A group of young people from Sofia University’s sociology department have produced a book documenting the stories of 11 pre-1944 houses that are crumbling into ruins, a sad decline from the days when the buildings were the homes of some of the Bulgarian capital city’s wealthiest and most influential families.

The book, Portraits of Vanishing Sofia (Портрети на изчезваща София), is intended to provoke discussion about the fate of the buildings, beautiful in their heyday, a glory still apparent in spite of their neglected, peeling facades.

The idea for the book, published by the Iztok –Zapad publishing house, came from photographs published on social network Facebook, which prompted the authors to set about collecting more photographs of buildings in the city dating from between the end of Ottoman rule and the closing stages of World War 2.
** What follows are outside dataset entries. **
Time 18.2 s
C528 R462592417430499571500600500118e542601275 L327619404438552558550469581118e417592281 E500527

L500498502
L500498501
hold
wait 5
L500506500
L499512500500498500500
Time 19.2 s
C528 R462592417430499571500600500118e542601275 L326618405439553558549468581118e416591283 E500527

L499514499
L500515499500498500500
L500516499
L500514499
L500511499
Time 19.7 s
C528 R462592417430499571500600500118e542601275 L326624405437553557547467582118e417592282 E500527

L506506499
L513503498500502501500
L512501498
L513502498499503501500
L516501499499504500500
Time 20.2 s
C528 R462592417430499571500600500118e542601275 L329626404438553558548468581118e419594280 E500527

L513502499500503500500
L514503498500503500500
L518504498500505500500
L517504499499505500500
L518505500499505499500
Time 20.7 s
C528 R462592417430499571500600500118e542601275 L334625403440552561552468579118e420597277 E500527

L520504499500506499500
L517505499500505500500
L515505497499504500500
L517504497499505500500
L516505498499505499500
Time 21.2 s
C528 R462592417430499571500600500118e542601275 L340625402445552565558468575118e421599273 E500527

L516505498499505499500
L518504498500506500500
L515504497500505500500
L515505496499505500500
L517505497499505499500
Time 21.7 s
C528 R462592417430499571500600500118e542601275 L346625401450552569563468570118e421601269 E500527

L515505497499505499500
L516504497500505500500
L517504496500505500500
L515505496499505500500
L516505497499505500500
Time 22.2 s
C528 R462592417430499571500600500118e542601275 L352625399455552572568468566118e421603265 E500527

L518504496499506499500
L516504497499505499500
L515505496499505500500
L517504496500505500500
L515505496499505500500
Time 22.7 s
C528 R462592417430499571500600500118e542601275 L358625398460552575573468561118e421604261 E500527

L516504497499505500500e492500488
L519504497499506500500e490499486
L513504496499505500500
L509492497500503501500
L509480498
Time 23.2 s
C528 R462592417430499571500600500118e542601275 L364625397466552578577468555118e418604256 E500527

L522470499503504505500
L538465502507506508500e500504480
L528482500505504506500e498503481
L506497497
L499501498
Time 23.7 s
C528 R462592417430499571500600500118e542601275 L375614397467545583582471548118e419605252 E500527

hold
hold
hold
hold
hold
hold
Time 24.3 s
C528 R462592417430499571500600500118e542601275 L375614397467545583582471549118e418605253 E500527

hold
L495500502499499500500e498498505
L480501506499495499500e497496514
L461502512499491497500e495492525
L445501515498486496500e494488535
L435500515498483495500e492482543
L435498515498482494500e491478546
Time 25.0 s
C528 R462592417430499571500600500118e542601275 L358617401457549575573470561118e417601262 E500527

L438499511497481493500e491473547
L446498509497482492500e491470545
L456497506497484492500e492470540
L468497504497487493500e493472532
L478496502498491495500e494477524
A hint of the erstwhile status of the families who lived in the area documented in the book, around Maria Louisa Boulevard and down Kiril i Metodii Street, is that in one house in the latter street, a lion was kept as a pet.

Today, the houses are crumbling, in part because members of the families that own them have been locked in disputes for decades. In spite of legislation requiring the upkeep of buildings, some of the owners lack the money to maintain them.

The authors – Lea Vaisova, Neven Germanova, Milena Goranova, Veronika Dimitrova, Elena Lilova, Tsvetelina Panova, Tsvetelina Slacheva and Hristian Hristov – have no specific proposal to solve the problem, but believe that the plight of the houses should be resolved soon, before it is too late.

The book, in Bulgarian and priced at about 15 leva, is available at major bookshops in Sofia.